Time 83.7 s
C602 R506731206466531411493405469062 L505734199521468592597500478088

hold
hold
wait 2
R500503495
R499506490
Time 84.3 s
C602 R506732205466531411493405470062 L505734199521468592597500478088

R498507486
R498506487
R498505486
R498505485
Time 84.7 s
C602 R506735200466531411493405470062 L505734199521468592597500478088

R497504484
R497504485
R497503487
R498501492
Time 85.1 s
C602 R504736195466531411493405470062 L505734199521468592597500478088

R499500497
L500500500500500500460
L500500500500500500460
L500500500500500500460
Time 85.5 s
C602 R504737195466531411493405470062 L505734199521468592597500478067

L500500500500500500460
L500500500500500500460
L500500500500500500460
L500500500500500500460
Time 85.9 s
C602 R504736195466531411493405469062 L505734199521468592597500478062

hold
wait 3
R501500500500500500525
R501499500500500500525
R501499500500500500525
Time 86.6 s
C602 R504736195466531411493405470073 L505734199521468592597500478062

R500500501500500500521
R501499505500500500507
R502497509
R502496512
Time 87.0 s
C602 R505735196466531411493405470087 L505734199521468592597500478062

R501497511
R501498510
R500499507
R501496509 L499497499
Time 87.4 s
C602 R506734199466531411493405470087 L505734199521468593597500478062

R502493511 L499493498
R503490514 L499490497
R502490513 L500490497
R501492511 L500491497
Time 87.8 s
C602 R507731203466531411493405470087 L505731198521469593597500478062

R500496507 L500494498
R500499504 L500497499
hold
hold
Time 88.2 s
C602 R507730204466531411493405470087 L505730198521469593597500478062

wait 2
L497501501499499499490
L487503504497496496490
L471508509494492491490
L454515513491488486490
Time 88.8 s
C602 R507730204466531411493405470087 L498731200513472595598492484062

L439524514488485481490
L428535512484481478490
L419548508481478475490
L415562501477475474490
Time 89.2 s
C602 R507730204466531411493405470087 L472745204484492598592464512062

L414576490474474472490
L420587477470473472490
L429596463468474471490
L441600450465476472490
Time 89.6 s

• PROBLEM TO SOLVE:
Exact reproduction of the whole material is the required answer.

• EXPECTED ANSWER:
Time 83.7 s
C602 R506731206466531411493405469062 L505734199521468592597500478088

hold
hold
wait 2
R500503495
R499506490
Time 84.3 s
C602 R506732205466531411493405470062 L505734199521468592597500478088

R498507486
R498506487
R498505486
R498505485
Time 84.7 s
C602 R506735200466531411493405470062 L505734199521468592597500478088

R497504484
R497504485
R497503487
R498501492
Time 85.1 s
C602 R504736195466531411493405470062 L505734199521468592597500478088

R499500497
L500500500500500500460
L500500500500500500460
L500500500500500500460
Time 85.5 s
C602 R504737195466531411493405470062 L505734199521468592597500478067

L500500500500500500460
L500500500500500500460
L500500500500500500460
L500500500500500500460
Time 85.9 s
C602 R504736195466531411493405469062 L505734199521468592597500478062

hold
wait 3
R501500500500500500525
R501499500500500500525
R501499500500500500525
Time 86.6 s
C602 R504736195466531411493405470073 L505734199521468592597500478062

R500500501500500500521
R501499505500500500507
R502497509
R502496512
Time 87.0 s
C602 R505735196466531411493405470087 L505734199521468592597500478062

R501497511
R501498510
R500499507
R501496509 L499497499
Time 87.4 s
C602 R506734199466531411493405470087 L505734199521468593597500478062

R502493511 L499493498
R503490514 L499490497
R502490513 L500490497
R501492511 L500491497
Time 87.8 s
C602 R507731203466531411493405470087 L505731198521469593597500478062

R500496507 L500494498
R500499504 L500497499
hold
hold
Time 88.2 s
C602 R507730204466531411493405470087 L505730198521469593597500478062

wait 2
L497501501499499499490
L487503504497496496490
L471508509494492491490
L454515513491488486490
Time 88.8 s
C602 R507730204466531411493405470087 L498731200513472595598492484062

L439524514488485481490
L428535512484481478490
L419548508481478475490
L415562501477475474490
Time 89.2 s
C602 R507730204466531411493405470087 L472745204484492598592464512062

L414576490474474472490
L420587477470473472490
L429596463468474471490
L441600450465476472490
Time 89.6 s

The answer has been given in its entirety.